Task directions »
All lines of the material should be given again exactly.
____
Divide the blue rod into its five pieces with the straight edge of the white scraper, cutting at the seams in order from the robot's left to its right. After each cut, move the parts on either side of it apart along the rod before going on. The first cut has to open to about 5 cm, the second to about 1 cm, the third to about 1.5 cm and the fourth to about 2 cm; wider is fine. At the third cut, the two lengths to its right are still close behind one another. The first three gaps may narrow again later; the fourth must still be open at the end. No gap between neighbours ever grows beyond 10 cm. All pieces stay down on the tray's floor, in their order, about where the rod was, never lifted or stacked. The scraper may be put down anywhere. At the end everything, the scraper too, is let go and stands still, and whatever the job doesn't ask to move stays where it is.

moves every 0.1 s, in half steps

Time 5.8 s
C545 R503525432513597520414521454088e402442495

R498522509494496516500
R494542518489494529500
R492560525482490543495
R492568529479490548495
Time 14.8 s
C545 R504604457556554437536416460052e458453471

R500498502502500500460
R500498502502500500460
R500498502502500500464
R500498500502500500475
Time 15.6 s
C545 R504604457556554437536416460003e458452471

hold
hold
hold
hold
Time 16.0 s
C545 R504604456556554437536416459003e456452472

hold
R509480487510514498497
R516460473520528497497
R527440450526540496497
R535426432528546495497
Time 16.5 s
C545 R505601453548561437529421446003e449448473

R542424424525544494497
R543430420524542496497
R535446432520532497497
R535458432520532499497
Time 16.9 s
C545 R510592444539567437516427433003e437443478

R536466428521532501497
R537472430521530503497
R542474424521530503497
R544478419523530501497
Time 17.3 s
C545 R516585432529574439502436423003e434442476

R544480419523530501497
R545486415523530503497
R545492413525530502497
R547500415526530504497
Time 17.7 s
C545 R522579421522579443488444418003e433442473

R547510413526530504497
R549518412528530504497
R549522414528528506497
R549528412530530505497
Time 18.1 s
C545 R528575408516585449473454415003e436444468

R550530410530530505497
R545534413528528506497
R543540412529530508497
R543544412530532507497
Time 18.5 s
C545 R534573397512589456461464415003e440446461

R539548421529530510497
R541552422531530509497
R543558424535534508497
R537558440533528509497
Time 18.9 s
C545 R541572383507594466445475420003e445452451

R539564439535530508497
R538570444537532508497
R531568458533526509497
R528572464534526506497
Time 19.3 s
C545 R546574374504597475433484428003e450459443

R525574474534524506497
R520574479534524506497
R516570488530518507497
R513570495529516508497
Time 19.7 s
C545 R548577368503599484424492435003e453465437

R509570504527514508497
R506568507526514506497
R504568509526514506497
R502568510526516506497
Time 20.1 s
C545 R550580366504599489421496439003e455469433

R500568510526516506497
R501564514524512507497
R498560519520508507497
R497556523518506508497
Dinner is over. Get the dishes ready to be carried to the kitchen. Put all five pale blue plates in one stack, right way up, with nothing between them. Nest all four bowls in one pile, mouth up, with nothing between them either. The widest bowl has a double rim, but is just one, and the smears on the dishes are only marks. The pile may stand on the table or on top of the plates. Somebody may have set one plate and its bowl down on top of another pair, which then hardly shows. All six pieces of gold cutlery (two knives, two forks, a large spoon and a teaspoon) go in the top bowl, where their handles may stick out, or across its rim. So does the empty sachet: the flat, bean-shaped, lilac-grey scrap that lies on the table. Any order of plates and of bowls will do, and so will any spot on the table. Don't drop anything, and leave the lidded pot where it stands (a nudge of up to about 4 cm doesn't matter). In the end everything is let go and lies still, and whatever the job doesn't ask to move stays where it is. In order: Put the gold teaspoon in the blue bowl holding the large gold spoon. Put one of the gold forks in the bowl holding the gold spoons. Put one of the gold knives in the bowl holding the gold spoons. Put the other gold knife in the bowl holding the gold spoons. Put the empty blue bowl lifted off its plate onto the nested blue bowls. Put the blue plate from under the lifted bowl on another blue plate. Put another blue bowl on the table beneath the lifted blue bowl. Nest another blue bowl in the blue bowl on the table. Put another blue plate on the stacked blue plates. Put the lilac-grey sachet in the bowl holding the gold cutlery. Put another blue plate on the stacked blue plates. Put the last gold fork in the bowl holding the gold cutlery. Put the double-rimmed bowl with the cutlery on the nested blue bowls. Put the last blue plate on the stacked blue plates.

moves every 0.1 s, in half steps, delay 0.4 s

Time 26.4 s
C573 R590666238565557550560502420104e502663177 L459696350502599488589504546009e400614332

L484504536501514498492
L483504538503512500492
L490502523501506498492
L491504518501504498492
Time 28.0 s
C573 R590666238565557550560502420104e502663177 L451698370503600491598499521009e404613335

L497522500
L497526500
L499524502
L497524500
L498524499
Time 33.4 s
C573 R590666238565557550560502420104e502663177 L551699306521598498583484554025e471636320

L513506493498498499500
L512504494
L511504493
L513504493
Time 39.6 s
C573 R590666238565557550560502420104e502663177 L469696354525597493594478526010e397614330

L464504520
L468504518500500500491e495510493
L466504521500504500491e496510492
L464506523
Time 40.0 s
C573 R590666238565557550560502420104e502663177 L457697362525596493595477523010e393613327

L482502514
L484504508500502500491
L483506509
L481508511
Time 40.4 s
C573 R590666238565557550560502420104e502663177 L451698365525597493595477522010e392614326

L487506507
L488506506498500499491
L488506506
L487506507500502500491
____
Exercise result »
Divide the blue rod into its five pieces with the straight edge of the white scraper, cutting at the seams in order from the robot's left to its right. After each cut, move the parts on either side of it apart along the rod before going on. The first cut has to open to about 5 cm, the second to about 1 cm, the third to about 1.5 cm and the fourth to about 2 cm; wider is fine. At the third cut, the two lengths to its right are still close behind one another. The first three gaps may narrow again later; the fourth must still be open at the end. No gap between neighbours ever grows beyond 10 cm. All pieces stay down on the tray's floor, in their order, about where the rod was, never lifted or stacked. The scraper may be put down anywhere. At the end everything, the scraper too, is let go and stands still, and whatever the job doesn't ask to move stays where it is.

moves every 0.1 s, in half steps

Time 5.8 s
C545 R503525432513597520414521454088e402442495

R498522509494496516500
R494542518489494529500
R492560525482490543495
R492568529479490548495
Time 14.8 s
C545 R504604457556554437536416460052e458453471

R500498502502500500460
R500498502502500500460
R500498502502500500464
R500498500502500500475
Time 15.6 s
C545 R504604457556554437536416460003e458452471

hold
hold
hold
hold
Time 16.0 s
C545 R504604456556554437536416459003e456452472

hold
R509480487510514498497
R516460473520528497497
R527440450526540496497
R535426432528546495497
Time 16.5 s
C545 R505601453548561437529421446003e449448473

R542424424525544494497
R543430420524542496497
R535446432520532497497
R535458432520532499497
Time 16.9 s
C545 R510592444539567437516427433003e437443478

R536466428521532501497
R537472430521530503497
R542474424521530503497
R544478419523530501497
Time 17.3 s
C545 R516585432529574439502436423003e434442476

R544480419523530501497
R545486415523530503497
R545492413525530502497
R547500415526530504497
Time 17.7 s
C545 R522579421522579443488444418003e433442473

R547510413526530504497
R549518412528530504497
R549522414528528506497
R549528412530530505497
Time 18.1 s
C545 R528575408516585449473454415003e436444468

R550530410530530505497
R545534413528528506497
R543540412529530508497
R543544412530532507497
Time 18.5 s
C545 R534573397512589456461464415003e440446461

R539548421529530510497
R541552422531530509497
R543558424535534508497
R537558440533528509497
Time 18.9 s
C545 R541572383507594466445475420003e445452451

R539564439535530508497
R538570444537532508497
R531568458533526509497
R528572464534526506497
Time 19.3 s
C545 R546574374504597475433484428003e450459443

R525574474534524506497
R520574479534524506497
R516570488530518507497
R513570495529516508497
Time 19.7 s
C545 R548577368503599484424492435003e453465437

R509570504527514508497
R506568507526514506497
R504568509526514506497
R502568510526516506497
Time 20.1 s
C545 R550580366504599489421496439003e455469433

R500568510526516506497
R501564514524512507497
R498560519520508507497
R497556523518506508497
Dinner is over. Get the dishes ready to be carried to the kitchen. Put all five pale blue plates in one stack, right way up, with nothing between them. Nest all four bowls in one pile, mouth up, with nothing between them either. The widest bowl has a double rim, but is just one, and the smears on the dishes are only marks. The pile may stand on the table or on top of the plates. Somebody may have set one plate and its bowl down on top of another pair, which then hardly shows. All six pieces of gold cutlery (two knives, two forks, a large spoon and a teaspoon) go in the top bowl, where their handles may stick out, or across its rim. So does the empty sachet: the flat, bean-shaped, lilac-grey scrap that lies on the table. Any order of plates and of bowls will do, and so will any spot on the table. Don't drop anything, and leave the lidded pot where it stands (a nudge of up to about 4 cm doesn't matter). In the end everything is let go and lies still, and whatever the job doesn't ask to move stays where it is. In order: Put the gold teaspoon in the blue bowl holding the large gold spoon. Put one of the gold forks in the bowl holding the gold spoons. Put one of the gold knives in the bowl holding the gold spoons. Put the other gold knife in the bowl holding the gold spoons. Put the empty blue bowl lifted off its plate onto the nested blue bowls. Put the blue plate from under the lifted bowl on another blue plate. Put another blue bowl on the table beneath the lifted blue bowl. Nest another blue bowl in the blue bowl on the table. Put another blue plate on the stacked blue plates. Put the lilac-grey sachet in the bowl holding the gold cutlery. Put another blue plate on the stacked blue plates. Put the last gold fork in the bowl holding the gold cutlery. Put the double-rimmed bowl with the cutlery on the nested blue bowls. Put the last blue plate on the stacked blue plates.

moves every 0.1 s, in half steps, delay 0.4 s

Time 26.4 s
C573 R590666238565557550560502420104e502663177 L459696350502599488589504546009e400614332

L484504536501514498492
L483504538503512500492
L490502523501506498492
L491504518501504498492
Time 28.0 s
C573 R590666238565557550560502420104e502663177 L451698370503600491598499521009e404613335

L497522500
L497526500
L499524502
L497524500
L498524499
Time 33.4 s
C573 R590666238565557550560502420104e502663177 L551699306521598498583484554025e471636320

L513506493498498499500
L512504494
L511504493
L513504493
Time 39.6 s
C573 R590666238565557550560502420104e502663177 L469696354525597493594478526010e397614330

L464504520
L468504518500500500491e495510493
L466504521500504500491e496510492
L464506523
Time 40.0 s
C573 R590666238565557550560502420104e502663177 L457697362525596493595477523010e393613327

L482502514
L484504508500502500491
L483506509
L481508511
Time 40.4 s
C573 R590666238565557550560502420104e502663177 L451698365525597493595477522010e392614326

L487506507
L488506506498500499491
L488506506
L487506507500502500491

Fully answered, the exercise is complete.